Highest Rated Comments


quohr45 karma

... from your GitHub:

“- Split data randomly into training and testing sets.

  • Train classifiers on training data for 1 minute.

  • Take the best classifier and note its result on test data.

  • Repeat above steps 20 times.

  • Record median result on test data.”

I certainly hope you understand that you CANNOT use the test data in the process of determining which model to use. You go even further and “repeat 20 times”, then take the MEDIAN??

  • Why choose 20 times and not 10 or 30?
  • How can you claim your method avoids overfitting?
  • Have you tried using a validation AND test set instead?

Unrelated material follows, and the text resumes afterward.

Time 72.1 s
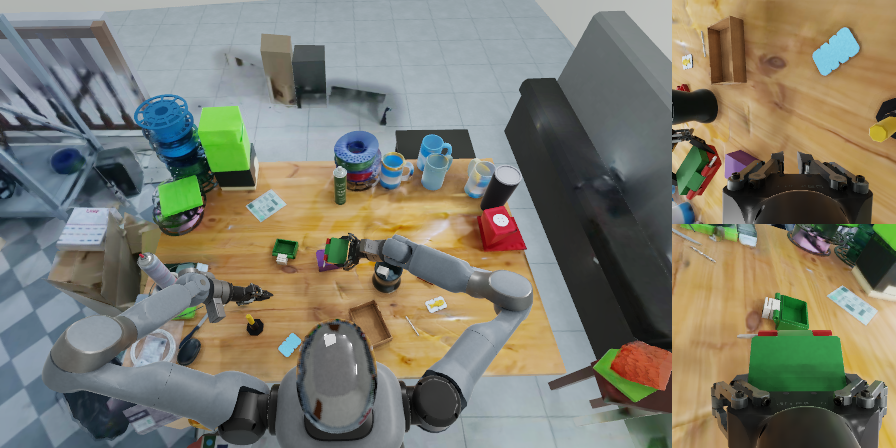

EDIT: OP’s approach is an ensemble of learners and doesn’t touch the test set during training. Thanks for clarifying OP

quohr27 karma

Not using other libraries doesn’t have anything to do with whether what you’ve developed is or isn’t DL though.

quohr11 karma

Not the point I was making. OP said that their method isn’t DL because they “don’t use any ML/AI libraries”. I get that it’s a handmade ensemble of.. regression trees (??) but OP should explain why (or when) using this approach is advantageous compared to DL - especially since we have wonderful, user-friendly and completely open sourced python libraries for this.

quohr11 karma

If you plan on publishing this, I recommend doing a formal test of repetition versus accuracy. I’d imagine it would plateau after some amount depending on whatever factors are involved (particular application, training set size, etc.)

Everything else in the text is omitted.